Actions can also be defined to execute user-defined functions (groups of actions, SQL, or custom code in a Dynamic Link Library). Press F1 in the "Action" column of an "Actions" grid to view the available actions.
Data Splitter pattern definitions allow for uncertainty in the input, or ambiguity, by requiring the user to specify a minimum and maximum length for each subpattern. A phone number, for example, might be defined as one to five blanks (or "whitespaces") followed by seven to ten digits. In this simple case, the "PhoneNumber" pattern is composed of two subpatterns. Subpattern 1 is "one to five whitespaces", subpattern 2 is "seven to ten digits". This allows for variations in the input 1) in the number of leading blanks and 2) the number of digits in the phone number itself.

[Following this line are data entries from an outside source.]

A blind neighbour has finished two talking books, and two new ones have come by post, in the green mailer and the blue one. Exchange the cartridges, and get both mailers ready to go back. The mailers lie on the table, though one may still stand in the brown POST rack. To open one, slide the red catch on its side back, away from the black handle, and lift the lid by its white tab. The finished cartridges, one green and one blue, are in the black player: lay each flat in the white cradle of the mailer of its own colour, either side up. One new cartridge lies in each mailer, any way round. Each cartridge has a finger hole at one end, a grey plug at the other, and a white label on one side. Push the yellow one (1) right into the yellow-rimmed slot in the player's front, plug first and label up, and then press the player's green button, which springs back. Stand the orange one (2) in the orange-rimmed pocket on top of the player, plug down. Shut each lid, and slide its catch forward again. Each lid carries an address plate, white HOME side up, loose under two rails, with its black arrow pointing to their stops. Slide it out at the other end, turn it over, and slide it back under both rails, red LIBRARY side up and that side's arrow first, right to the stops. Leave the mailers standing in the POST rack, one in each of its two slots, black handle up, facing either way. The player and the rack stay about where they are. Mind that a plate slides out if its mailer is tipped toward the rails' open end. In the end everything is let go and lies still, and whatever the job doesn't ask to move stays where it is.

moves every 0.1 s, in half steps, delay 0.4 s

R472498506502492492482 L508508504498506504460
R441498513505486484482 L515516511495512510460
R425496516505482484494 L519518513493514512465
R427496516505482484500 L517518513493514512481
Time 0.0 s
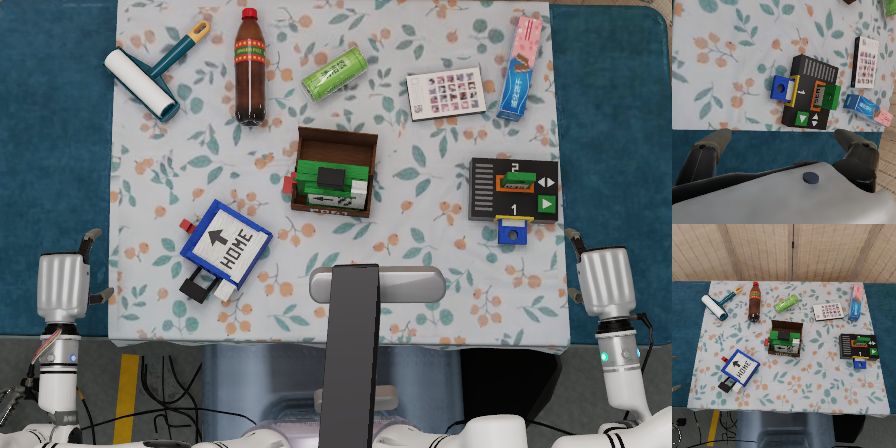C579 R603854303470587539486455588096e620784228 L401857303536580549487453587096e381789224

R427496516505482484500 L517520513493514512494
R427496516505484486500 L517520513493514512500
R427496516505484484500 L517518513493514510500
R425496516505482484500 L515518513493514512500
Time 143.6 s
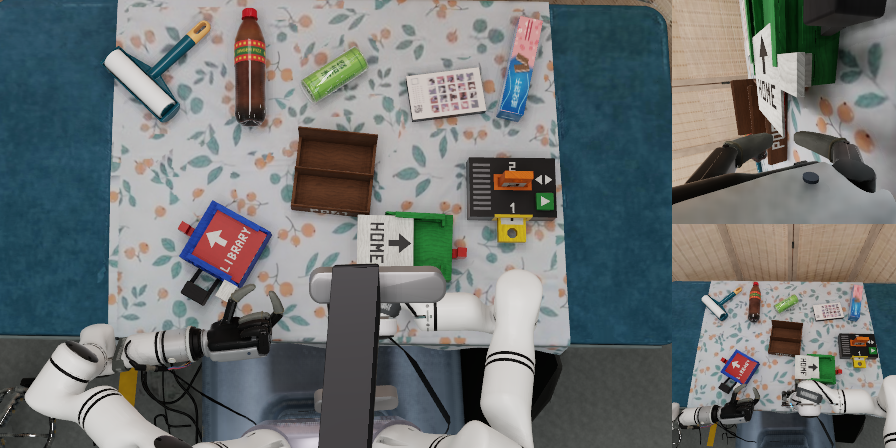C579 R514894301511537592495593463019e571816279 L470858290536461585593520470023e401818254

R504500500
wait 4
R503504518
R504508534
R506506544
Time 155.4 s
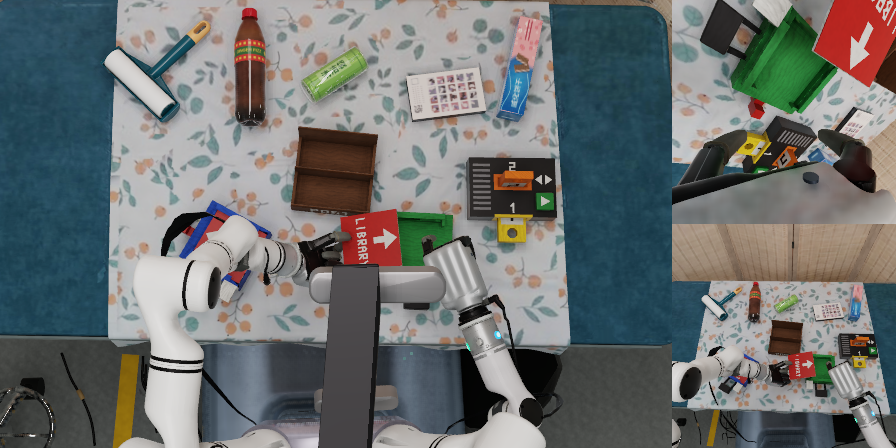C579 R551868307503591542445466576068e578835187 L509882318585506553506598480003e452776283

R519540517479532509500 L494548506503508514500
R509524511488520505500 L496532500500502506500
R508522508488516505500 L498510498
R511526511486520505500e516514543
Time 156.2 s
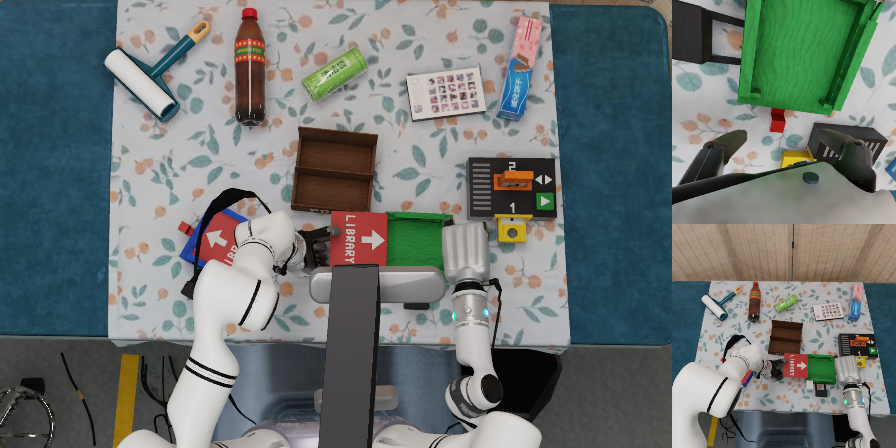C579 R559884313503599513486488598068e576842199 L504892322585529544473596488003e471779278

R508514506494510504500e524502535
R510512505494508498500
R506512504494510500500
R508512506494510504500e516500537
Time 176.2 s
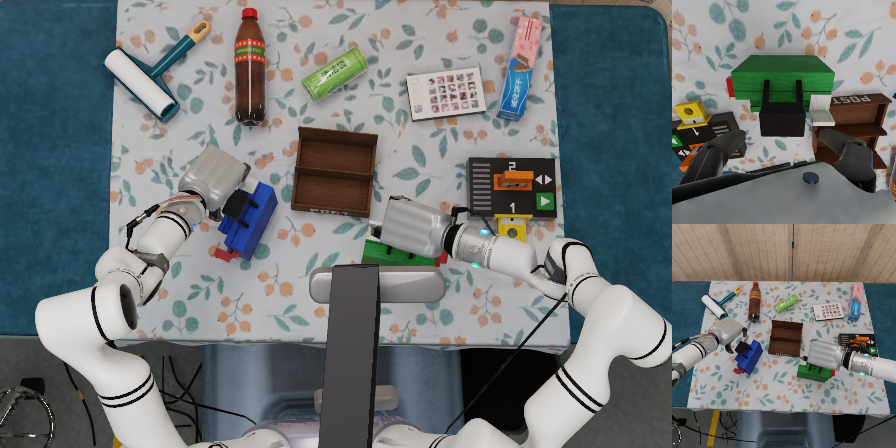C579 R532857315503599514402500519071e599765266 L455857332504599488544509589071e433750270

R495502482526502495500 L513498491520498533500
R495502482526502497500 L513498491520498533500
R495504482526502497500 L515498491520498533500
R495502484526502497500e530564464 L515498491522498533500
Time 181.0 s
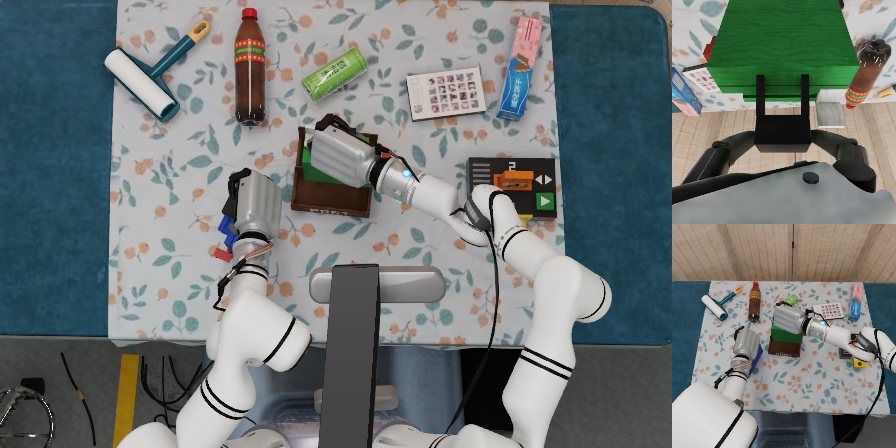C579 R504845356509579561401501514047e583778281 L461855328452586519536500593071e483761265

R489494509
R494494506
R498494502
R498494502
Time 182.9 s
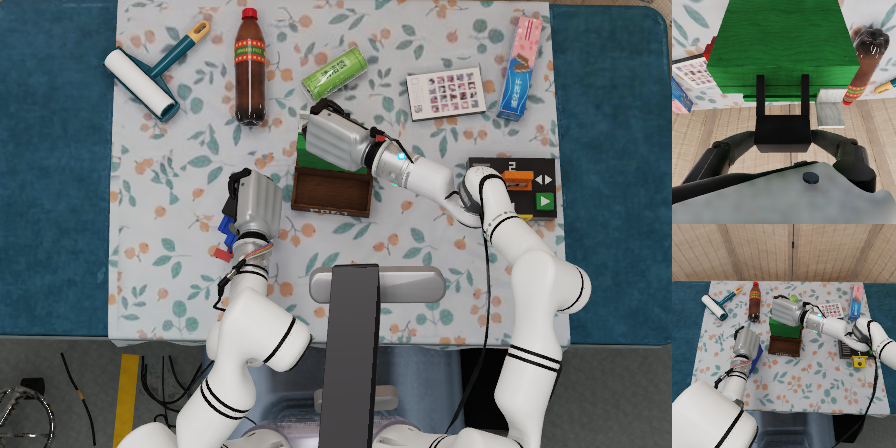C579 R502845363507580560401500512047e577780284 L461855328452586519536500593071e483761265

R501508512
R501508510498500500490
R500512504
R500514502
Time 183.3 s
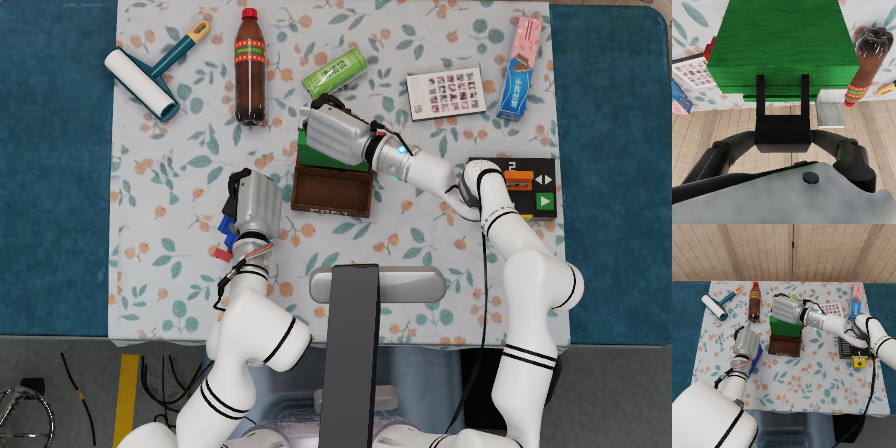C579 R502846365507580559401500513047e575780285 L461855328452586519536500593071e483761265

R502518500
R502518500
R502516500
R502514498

The above example is simple, especially since the two sets that make up the pattern are mutually exclusive, i.e. "whitespace" contains no numbers and "numbers" contain no whitespace.
Now for something slightly more complex. It is possible to define a set including all possible values. For bytes this set would be the range from 0 to 255. Let's give this set the tag "anything" and use it to define a pattern whose tag is "Anything" (notice the use of upper and lower case "A" to differentiate the two tags - Data Splitter tags must be unique but are case-sensitive). Pattern "Anything" will be defined as 0 to 99999 occurrences of "anything".
Now consider a solution with two nodes, one whose pattern is "Anything", the other whose pattern is a search text string, for example, "fool". The "Anything" node is the start node and is linked to the "fool" node. This is equivalent to instructing Data Splitter to recognize 0 to 99999 "anything"s followed by the text "fool".
Think about this ... if Data Splitter simply examines the current input stream value (character in this case) to determine whether it is a member of the current set, and the set is "anything", it is going to pass over the "fool", since "f", "o" and "l" are all members of "anything"! This is not what Data Splitter does, however: Data Splitter looks ahead to the next node(s) in an ambiguous situation.
This behavior allows Data Splitter to search for data in the input stream. Continuing the above example, a third node whose pattern is the text string "wiseguy" can be defined. A link can be created from the "Anything" node to the "wiseguy" node. With the "Anything" node connected to the other two nodes Data Splitter will search for both "fool" and "wiseguy".
There are useful variations on the "anything" theme. For example, a set called "notNewLine" can be defined, containing all values except carriage return and line feed (0-9, 11-12, 14-255, i.e. everything but 10 and 13). This set can be used to define a pattern that can be used to view the input as a sequence of text lines: If the start node's pattern is "NotNewLine" (e.g. 0 to 99999 "notNewLine"s), and other text recognition nodes use the "NotNewLine" pattern, scanning will resume at the start node each time a carriage return or line feed is encountered!
Technically, ambiguity occurs when the minimum is less than the maximum of the last subpattern of a pattern. The "Anything" pattern, described above, is ambiguous because its min is zero, its max is 99999, and it contains only one subpattern, which is therefore the last subpattern. If a subpattern's max and min are unequal, and it's not the last subpattern, no lookahead occurs (i.e. the following subpattern is not considered). In this case, Data Splitter examines the current input stream value and considers only whether or not the value is in the current set and whether the maximum number of occurrences for the current subpattern has been attained. For more information see the Ambiguity topic.
The ambiguity of a subpattern can be removed by setting the maximum and minimum length equal.